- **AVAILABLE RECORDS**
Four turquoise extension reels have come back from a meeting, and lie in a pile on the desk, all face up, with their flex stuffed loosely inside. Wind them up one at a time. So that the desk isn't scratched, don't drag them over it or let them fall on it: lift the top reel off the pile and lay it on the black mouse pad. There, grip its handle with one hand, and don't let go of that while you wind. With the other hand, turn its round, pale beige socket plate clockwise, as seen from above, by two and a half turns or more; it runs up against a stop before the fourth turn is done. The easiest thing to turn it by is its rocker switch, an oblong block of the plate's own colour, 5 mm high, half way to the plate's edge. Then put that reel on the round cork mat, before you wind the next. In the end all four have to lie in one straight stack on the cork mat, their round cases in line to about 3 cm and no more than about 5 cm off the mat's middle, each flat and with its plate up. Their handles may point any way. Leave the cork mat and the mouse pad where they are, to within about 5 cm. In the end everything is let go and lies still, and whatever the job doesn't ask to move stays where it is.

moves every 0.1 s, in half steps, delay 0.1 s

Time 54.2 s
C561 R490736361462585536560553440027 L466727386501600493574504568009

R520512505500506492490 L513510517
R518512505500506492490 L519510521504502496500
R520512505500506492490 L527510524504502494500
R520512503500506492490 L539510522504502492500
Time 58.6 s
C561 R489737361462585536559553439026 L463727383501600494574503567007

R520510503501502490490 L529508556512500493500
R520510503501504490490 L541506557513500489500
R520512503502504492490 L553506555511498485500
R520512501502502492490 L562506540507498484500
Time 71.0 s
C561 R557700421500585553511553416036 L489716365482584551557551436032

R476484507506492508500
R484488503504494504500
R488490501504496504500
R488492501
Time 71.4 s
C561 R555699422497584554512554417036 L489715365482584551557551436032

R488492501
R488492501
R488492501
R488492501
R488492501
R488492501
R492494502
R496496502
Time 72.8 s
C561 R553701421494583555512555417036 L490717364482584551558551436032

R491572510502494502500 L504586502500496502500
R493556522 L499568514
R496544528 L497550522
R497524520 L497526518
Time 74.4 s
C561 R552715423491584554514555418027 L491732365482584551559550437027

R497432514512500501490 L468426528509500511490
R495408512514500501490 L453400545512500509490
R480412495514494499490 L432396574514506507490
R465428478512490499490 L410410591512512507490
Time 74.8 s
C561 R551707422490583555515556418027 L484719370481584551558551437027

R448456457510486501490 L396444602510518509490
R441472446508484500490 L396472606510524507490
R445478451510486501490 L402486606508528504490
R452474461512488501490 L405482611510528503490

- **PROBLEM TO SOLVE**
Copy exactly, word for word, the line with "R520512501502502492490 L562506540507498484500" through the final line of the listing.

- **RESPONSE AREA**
R520512501502502492490 L562506540507498484500
Time 71.0 s
C561 R557700421500585553511553416036 L489716365482584551557551436032

R476484507506492508500
R484488503504494504500
R488490501504496504500
R488492501
Time 71.4 s
C561 R555699422497584554512554417036 L489715365482584551557551436032

R488492501
R488492501
R488492501
R488492501
R488492501
R488492501
R492494502
R496496502
Time 72.8 s
C561 R553701421494583555512555417036 L490717364482584551558551436032

R491572510502494502500 L504586502500496502500
R493556522 L499568514
R496544528 L497550522
R497524520 L497526518
Time 74.4 s
C561 R552715423491584554514555418027 L491732365482584551559550437027

R497432514512500501490 L468426528509500511490
R495408512514500501490 L453400545512500509490
R480412495514494499490 L432396574514506507490
R465428478512490499490 L410410591512512507490
Time 74.8 s
C561 R551707422490583555515556418027 L484719370481584551558551437027

R448456457510486501490 L396444602510518509490
R441472446508484500490 L396472606510524507490
R445478451510486501490 L402486606508528504490
R452474461512488501490 L405482611510528503490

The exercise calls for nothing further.